Закрываю глаза. Вспышки разных ссор и скандалов, недовольных отцовских гримас, разочарованных взглядов и колких насмешек. Его холодность, отчужденность, нелюбовь. Всё это навсегда со мной. Дерево отцовской неприязни давно поселилось в моей груди и заполнило собой весь внутренний сад.

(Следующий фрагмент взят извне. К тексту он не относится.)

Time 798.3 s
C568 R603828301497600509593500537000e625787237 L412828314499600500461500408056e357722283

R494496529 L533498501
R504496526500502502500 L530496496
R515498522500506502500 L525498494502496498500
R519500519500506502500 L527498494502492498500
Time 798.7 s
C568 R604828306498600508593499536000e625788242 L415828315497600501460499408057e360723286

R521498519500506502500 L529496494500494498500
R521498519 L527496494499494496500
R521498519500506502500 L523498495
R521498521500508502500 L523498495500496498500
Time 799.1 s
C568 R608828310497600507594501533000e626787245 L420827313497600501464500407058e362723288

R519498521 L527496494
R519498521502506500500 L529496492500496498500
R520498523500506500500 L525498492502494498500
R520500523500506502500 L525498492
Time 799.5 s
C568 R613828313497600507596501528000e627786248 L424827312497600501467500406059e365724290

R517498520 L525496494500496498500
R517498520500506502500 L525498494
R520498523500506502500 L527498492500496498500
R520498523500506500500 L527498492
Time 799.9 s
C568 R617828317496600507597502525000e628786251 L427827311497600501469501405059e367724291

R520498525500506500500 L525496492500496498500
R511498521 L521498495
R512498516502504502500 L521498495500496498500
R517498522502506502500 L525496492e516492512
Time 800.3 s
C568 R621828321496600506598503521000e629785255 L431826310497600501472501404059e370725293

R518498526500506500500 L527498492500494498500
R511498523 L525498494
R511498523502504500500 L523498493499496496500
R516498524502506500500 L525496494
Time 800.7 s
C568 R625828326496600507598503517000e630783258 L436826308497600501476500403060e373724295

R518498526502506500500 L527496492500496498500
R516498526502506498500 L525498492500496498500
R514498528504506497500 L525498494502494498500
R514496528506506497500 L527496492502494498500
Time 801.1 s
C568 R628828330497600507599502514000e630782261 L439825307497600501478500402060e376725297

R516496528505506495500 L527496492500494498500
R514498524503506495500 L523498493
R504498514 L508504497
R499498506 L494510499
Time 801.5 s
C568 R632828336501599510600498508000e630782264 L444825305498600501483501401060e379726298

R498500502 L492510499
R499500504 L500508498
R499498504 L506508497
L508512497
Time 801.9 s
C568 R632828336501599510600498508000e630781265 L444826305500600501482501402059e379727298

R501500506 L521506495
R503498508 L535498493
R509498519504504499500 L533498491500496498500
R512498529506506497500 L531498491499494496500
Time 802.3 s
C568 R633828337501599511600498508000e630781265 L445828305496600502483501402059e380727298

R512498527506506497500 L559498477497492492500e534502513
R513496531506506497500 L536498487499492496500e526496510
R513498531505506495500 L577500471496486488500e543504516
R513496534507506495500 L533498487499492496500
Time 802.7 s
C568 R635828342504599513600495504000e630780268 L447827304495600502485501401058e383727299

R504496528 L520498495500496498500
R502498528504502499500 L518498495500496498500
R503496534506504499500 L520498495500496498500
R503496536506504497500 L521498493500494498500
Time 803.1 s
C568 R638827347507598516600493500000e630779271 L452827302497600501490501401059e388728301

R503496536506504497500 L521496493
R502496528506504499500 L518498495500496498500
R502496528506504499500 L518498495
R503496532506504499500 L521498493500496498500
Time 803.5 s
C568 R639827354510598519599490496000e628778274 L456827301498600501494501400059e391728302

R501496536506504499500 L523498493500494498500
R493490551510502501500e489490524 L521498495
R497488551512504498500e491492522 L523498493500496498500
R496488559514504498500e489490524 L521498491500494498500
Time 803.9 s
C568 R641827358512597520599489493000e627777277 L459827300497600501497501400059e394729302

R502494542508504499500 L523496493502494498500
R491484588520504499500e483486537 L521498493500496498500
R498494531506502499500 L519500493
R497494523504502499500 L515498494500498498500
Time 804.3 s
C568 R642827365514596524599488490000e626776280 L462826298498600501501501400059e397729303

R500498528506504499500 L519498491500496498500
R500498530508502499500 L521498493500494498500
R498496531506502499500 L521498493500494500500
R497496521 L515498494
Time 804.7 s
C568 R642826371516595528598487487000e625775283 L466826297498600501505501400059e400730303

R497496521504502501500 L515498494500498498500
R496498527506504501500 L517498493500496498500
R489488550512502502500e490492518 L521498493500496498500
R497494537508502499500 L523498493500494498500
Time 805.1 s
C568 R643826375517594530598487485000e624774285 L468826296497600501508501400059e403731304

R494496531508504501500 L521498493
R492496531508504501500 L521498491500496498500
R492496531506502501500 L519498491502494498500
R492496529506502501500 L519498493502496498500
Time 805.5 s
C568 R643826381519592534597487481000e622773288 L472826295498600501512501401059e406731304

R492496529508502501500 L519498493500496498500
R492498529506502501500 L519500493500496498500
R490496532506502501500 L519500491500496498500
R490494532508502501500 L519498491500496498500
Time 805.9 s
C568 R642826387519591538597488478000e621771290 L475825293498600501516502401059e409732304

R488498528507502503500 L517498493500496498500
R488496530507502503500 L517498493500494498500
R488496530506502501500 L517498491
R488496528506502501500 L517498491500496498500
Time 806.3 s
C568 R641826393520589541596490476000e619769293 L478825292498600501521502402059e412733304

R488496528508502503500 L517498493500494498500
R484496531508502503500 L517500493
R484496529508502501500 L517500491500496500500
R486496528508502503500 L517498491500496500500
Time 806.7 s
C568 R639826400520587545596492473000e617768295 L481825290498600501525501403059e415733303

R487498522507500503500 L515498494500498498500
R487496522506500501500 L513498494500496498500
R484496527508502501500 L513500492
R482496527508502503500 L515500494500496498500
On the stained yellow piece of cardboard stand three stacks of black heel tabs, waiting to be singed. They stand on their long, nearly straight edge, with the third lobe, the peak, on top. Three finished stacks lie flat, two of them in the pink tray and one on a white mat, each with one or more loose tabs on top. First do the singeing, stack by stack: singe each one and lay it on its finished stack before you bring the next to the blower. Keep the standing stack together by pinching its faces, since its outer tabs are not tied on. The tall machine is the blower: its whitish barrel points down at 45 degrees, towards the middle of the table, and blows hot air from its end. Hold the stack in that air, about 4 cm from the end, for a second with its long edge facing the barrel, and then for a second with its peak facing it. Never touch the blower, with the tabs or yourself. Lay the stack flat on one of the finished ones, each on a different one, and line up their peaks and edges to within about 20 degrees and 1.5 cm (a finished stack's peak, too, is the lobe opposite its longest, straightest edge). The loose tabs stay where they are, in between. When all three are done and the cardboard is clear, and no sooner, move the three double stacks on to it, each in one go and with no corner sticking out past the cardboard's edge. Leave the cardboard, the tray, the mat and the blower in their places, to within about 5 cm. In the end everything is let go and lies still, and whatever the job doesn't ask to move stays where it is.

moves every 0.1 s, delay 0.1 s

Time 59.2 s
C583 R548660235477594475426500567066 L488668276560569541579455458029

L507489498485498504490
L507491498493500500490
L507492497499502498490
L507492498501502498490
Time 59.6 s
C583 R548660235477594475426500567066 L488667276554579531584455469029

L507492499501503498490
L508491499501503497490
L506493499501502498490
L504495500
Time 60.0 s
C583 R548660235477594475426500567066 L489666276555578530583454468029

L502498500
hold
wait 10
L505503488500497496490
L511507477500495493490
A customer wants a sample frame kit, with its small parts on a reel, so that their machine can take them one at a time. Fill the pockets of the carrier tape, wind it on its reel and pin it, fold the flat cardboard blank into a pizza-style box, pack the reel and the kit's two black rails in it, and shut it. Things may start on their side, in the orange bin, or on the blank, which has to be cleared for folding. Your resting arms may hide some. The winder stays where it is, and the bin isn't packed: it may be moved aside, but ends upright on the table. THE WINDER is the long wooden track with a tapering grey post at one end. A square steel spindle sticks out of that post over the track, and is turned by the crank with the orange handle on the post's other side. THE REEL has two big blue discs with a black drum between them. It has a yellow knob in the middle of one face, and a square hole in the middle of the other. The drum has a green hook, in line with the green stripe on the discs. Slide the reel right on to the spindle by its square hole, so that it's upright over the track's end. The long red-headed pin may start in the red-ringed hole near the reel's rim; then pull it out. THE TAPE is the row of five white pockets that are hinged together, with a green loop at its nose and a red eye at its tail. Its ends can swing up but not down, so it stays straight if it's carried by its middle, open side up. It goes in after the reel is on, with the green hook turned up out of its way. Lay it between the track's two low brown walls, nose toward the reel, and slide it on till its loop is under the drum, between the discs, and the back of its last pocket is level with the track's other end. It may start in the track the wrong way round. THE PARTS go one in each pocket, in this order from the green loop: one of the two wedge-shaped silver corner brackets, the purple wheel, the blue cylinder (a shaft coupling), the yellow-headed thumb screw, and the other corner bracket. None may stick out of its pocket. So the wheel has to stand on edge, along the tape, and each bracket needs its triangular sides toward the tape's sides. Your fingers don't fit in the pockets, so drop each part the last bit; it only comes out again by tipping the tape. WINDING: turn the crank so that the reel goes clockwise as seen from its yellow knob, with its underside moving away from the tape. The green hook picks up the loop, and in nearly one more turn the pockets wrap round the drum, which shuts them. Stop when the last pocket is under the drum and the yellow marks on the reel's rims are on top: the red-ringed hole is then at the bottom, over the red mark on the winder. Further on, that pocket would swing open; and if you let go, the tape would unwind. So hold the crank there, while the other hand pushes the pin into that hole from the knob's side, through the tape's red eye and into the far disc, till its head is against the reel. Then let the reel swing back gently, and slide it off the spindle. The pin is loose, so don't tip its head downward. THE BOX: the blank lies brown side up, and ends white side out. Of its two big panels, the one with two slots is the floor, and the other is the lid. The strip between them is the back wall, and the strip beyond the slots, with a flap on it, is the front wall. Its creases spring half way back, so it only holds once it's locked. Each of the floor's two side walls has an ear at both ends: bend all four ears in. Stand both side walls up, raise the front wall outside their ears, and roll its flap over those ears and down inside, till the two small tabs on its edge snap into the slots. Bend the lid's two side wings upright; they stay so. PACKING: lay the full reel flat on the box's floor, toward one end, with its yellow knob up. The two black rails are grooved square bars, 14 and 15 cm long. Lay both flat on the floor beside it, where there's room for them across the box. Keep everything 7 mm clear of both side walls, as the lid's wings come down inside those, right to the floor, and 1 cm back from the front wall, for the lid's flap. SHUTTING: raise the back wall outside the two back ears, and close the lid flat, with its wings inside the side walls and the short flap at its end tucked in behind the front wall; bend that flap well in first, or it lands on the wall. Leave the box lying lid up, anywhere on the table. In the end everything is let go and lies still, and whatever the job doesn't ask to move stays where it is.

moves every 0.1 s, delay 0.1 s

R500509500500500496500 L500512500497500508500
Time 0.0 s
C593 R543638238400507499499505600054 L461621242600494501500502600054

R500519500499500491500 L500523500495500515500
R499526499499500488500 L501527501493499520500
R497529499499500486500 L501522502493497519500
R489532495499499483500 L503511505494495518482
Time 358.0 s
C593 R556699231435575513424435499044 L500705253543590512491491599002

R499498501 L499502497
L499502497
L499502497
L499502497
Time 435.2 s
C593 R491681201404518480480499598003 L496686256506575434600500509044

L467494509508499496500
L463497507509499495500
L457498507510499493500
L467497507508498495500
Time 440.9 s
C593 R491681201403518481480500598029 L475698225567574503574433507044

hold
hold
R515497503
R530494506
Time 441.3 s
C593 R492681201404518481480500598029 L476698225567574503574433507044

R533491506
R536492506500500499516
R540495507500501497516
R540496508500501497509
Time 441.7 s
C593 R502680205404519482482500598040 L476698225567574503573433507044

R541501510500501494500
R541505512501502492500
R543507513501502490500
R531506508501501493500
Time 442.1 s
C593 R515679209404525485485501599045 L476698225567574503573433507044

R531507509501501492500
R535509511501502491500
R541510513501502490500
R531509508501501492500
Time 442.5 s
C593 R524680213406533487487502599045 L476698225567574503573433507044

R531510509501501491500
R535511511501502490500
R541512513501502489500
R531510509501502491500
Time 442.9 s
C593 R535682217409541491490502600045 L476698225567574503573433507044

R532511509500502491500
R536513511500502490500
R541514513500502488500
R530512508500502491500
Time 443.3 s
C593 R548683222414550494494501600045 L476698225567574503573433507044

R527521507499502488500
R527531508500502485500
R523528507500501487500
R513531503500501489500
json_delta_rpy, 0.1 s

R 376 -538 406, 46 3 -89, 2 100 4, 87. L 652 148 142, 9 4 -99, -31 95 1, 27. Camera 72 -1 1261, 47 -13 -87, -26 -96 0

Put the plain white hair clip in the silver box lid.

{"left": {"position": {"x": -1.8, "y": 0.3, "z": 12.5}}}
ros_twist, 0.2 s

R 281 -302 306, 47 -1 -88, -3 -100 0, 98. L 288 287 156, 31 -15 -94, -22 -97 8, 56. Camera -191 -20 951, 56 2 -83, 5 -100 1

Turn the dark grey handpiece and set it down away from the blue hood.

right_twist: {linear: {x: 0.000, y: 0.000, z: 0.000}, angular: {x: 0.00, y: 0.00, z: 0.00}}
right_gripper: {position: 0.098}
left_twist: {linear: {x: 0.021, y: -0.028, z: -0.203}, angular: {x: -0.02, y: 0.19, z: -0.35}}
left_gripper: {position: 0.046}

Здесь нет места живому. Все цветы и растения гибнут: их нельзя спасти. Его враждебное порождение сносит всё на своем пути: оно безжалостно отравляет почву, убивает любые другие ростки в саду, не дает мне вырастить в себе что-то хорошее. Считает, что я этого не заслуживаю.

Папы уже давно нет. Он не дожил до моего выпускного, первых экспедиций, лично собранной исследовательской команды, увековечивания моего имени в мировом союзе археологов. Он так и не узнал, что я закончила с красным дипломом. Тем самым, о котором он говорил, как о высшем доказательстве ценности знаний.

Он никогда не узнает, что сделал со мной и моим садом.

— Нет, — говорю на выдохе и вытираю слёзы вперемешку со слюнями тыльной стороной ладони, медленно поднимая себя с холодного пола, — нет, папа. Этому дереву пора убраться. Я не дам ему дальше меня калечить, чувствовать себя недостойной и неправильной.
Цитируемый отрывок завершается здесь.